De esta agua no beberé… me dije alguna vez pensando en la idea de reproducirme. Pues no solo me tomé el agua, sino que me emborraché con ella.
En 2013, un año antes de quedar en embarazo, me llamaron para dictar unas clases de yoga mamá y bebé. Las mamás iban con sus bebés y en una clase de hora y media si acaso hacíamos tres asanas o posturas. Los niños revoloteaban y daban tumbos, unos se golpeaban y pegaban alaridos, otros dormían, otros se colgaban de la teta de la mamá, mientras ella intentaba hacer la postura del perro que mira para abajo, con la mayor concentración humanamente posible para alguien a quien le están jalando los pezones hasta el piso. Y en medio de la clase, bastaba que una, solo una de las mujeres hiciera un comentario, una pregunta sobre temas maternos para que todas se explayaran en debates interminables.
-¿Qué papillas le das? ¿Teta o no teta? ¿Colecho o que duerma solito en su cuna? ¿Un champú orgánico que no le dañe el pelito al bebé?
Bastaban dilemas de ese estilo para terminar rajando del Dr Estivill y su método militar para dormir a los niños, o exponer las ventajas de la disciplina positiva o tocar en profundidad el tema recurrente de los precios y los requisitos de colegios y jardines, aunque faltaran al menos tres años para matricular a las criaturas.
– Ni que fueran a aplicar a un doctorado en Cornell – pensaba yo.
Me parecían tan ajenas estas conversaciones. En serio, ¿no tenían otros temas de qué hablar estas mujeres?, ¿la maternidad era así de totalizadora y absorbente? Entonces era peor que cualquier secta, religión, dieta o negocio multinivel: te metías de cabeza y ya no había reversa, se volvía el centro de tu vida, ¿estas mujeres no tenían una existencia más allá de su maternidad?
Expectativa: si llega el día en que yo sea mamá, jamás me convertiré en un espécimen intenso que hace de la maternidad el centro de su vida y sus conversaciones. No. Absolutamente no.

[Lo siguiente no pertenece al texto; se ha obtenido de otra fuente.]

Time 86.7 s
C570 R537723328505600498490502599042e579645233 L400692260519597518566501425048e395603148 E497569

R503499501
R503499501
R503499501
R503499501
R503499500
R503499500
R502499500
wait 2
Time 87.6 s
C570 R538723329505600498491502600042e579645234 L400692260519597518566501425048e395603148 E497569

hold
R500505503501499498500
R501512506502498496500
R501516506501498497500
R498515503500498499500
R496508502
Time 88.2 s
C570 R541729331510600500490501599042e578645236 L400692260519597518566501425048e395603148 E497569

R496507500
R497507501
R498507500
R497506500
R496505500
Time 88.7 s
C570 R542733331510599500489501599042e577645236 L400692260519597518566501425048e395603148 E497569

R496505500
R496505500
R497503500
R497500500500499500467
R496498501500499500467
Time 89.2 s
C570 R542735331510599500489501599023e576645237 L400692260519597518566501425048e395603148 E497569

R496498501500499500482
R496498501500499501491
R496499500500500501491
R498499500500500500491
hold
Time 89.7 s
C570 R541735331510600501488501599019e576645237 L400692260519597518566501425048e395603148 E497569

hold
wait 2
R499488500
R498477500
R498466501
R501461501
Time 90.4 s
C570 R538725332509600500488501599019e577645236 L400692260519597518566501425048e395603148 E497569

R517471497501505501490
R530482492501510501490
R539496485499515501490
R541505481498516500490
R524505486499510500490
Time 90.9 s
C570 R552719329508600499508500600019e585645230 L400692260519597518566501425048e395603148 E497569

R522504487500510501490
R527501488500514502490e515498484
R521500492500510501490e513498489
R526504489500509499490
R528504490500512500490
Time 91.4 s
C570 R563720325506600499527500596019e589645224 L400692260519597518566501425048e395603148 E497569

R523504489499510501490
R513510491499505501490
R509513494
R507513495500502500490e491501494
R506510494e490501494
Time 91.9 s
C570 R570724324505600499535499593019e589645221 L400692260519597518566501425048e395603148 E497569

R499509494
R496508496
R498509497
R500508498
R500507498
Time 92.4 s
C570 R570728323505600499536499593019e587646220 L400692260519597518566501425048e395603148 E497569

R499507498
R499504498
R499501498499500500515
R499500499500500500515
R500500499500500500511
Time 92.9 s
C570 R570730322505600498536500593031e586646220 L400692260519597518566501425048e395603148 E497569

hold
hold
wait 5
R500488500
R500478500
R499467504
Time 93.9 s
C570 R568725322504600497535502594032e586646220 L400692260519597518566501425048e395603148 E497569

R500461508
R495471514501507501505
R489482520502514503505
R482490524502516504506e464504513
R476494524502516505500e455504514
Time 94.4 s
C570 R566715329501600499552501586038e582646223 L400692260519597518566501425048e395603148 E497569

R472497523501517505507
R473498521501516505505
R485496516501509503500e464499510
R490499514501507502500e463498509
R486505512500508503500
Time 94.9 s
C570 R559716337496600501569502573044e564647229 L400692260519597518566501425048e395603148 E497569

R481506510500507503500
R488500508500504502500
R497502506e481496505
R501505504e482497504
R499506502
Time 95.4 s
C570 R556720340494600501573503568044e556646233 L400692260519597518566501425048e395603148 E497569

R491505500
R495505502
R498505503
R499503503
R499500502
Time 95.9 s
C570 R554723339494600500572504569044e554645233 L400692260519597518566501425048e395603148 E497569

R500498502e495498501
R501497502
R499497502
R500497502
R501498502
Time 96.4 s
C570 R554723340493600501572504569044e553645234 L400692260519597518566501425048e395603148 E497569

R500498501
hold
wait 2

Realidad: ahora no sólo entiendo perfectamente a mis alumnas de yoga, soy una de ellas. Mamás, bebés, teteros, coches, teorías de crianza, me he enterado de todo con detalle voraz. La tapa de la olla es que en 2016 abrí este blog cuyo tema principal es, nada menos y nada más, que la maternidad y ahora hasta libro escribí.
Expectativa: Cero chucherías, solo comida sana para mi descendencia. Realidad: ¿la salsa de tomate cuenta como verdura?…No, mentiras, este es quizás el propósito en el que me he mantenido más firmemente, pero no he podido ganar la batalla contra el algodón de azúcar o los chocorramos. Me consuelo leyendo la etiqueta y agradeciendo la adición de vitaminas que tiene el pastelito.
Expectativa: el día en que tenga un hijo, voy a botar el televisor por el shut de la basura para no tener ni la tentación de prendérselo. Realidad: tiene tv en su cuarto, lo cual es desaconsejado por todos los expertos en desarrollo infantil, pero aconsejado vivamente por mi sentido de la cordura y mi deseo de tener tiempo para bañarme, vestirme y medio arreglarme antes de salir y hasta para hojear la Vanity Fair mientras Peppa Pig visista a Emily Elefante.
Expectativa: Jamás malas palabras delante de los castos oídos. Realidad: ya se sabe varias y hasta en dos idiomas,.
Expectativa: jamás permitiré que mis hijos armen escándalo en la vía pública o que convulsionen en el supermercado echando baba por un paquete de papas. Realidad: No solo lo permito, además no intervengo, me paro al lado de los que critican y hago de cuenta que el retoño tampoco es mío, haciendo cara de asombro y perplejidad ante el espectáculo.
Expectativa: me inundaré de paciencia zen para resolver cualquier conflicto cotidiano. Realidad: ¡Que te apures, carajo, que vamos a llegar tarde!
Y la lista sigue… pero mamás perfectas no son las que imáginábamos ser antes de tener hijos, sino las que somos hoy porque, sin duda, la maternidad nos exprime nuestra mejor versión.